Eventually, the son runs a little short on money, as students tend to do. He feels awkward about his predicament, but he asks if his father might send him some money. Silence. Since there is no response, he takes out a student loan to stay afloat. Every now and then, however, at seemingly random intervals, a small deposit appears in his bank account. He assumes these deposits come from his father, so he calls to say thanks, but there’s no response on the other end. Once in a while, however, the father sends the son an unexpected text, but these brief messages are cryptic, almost like crossword puzzle clues, and the son doesn’t know quite what to make of them. He tries to interpret what his father is trying to say, but he usually ends up scratching his head, not really understanding these enigmatic missives. A couple of times he takes these text messages to a linguistics professor whose class he has taken. The professor comes up with an ingenious interpretation, but the son isn’t convinced the professor knows what he’s doing. As time goes on, the son feels more and more estranged from his father. He wonders whether he should just give up on the relationship, but instead he keeps making perfunctory calls, hoping that someday his father will answer him.
A friend of his father’s from his hometown comes to visit. He assures the son that his father loves him and would do anything to help him succeed at school. He claims that the father is actually answering his calls, but that the son just isn’t listening hard enough. The son doesn’t know what to make of this. He’d like to believe it, but it just doesn’t make sense to him. It seems to him that his father has just lost interest in him.

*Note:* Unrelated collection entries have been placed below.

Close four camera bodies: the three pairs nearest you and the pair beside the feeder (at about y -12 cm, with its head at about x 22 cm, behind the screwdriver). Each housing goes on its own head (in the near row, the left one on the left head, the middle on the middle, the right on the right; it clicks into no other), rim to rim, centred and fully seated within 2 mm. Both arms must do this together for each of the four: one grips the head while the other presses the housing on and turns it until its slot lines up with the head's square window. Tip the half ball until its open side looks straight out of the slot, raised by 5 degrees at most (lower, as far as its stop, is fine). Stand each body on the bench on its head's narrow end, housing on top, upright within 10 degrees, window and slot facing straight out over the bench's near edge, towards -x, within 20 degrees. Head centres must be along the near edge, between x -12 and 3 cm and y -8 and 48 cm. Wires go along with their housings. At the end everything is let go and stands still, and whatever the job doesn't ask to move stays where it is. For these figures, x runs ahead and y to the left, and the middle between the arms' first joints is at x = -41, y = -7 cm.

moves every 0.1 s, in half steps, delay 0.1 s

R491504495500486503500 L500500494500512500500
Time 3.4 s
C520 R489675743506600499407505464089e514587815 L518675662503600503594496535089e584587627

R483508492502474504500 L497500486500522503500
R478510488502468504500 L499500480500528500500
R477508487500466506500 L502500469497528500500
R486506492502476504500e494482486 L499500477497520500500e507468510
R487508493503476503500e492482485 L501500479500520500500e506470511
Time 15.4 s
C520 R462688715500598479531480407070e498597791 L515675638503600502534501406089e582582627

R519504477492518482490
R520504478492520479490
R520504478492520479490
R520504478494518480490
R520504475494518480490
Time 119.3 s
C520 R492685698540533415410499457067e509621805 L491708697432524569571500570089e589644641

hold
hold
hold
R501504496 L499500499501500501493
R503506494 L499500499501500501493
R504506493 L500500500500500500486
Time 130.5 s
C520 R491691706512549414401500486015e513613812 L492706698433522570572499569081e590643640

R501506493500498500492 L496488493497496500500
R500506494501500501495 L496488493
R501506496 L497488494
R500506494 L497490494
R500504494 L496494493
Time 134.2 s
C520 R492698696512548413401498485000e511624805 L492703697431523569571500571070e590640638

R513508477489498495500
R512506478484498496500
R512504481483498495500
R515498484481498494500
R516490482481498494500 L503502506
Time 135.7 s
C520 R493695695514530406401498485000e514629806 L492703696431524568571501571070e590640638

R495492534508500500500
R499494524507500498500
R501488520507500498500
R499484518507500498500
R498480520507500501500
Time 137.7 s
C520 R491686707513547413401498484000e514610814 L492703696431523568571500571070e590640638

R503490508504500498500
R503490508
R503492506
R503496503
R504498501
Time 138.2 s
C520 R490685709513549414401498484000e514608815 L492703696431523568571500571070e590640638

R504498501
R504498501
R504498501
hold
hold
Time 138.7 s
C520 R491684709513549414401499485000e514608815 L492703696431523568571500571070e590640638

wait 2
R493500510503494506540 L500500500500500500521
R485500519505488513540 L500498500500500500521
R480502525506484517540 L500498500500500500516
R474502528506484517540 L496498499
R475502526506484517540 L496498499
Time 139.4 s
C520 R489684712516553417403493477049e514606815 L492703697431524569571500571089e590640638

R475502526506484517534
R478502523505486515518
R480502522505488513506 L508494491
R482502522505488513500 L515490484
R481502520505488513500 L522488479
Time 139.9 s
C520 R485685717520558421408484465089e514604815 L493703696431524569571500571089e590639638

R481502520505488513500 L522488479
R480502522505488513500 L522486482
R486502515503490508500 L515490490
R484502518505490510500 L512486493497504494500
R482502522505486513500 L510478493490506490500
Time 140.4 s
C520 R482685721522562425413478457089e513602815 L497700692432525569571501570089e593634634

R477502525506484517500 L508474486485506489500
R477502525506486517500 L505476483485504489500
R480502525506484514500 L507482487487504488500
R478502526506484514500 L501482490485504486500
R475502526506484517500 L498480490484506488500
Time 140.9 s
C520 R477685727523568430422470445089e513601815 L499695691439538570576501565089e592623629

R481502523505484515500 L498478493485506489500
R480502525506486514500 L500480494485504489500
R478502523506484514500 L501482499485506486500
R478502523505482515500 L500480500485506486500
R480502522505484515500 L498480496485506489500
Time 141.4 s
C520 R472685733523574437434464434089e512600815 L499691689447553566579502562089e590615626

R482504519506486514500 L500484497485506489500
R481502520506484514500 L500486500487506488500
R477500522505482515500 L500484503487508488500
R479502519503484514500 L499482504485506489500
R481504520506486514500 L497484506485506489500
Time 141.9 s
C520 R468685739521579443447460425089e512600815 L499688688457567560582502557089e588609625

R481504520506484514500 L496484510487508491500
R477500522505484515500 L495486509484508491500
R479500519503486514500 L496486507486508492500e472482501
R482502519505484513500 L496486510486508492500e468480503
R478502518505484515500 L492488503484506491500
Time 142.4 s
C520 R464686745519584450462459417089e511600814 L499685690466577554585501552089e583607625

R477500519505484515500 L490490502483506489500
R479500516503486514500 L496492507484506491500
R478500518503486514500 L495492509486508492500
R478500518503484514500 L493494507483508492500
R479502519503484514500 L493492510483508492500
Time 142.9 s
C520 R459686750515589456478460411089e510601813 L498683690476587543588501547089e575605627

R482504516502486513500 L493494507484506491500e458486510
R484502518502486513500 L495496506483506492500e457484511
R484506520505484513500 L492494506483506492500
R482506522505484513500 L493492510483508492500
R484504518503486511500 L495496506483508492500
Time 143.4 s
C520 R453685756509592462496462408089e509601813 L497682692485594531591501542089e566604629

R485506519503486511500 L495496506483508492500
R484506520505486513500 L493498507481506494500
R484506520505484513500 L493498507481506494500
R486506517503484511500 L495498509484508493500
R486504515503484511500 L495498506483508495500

Eventually, the son nears graduation. He has done well, but he has not lined up a job, so he knows he must return home. His student debt has accumulated, so he has that to worry about. But his bigger worry is about his father. What will it be like to return home? Will his father be pleased? Will he allow him back in the house? The son isn’t sure, but he is resigned to the fact that whatever will be will be. So he dresses in his cap and gown and gets ready for the big ceremony.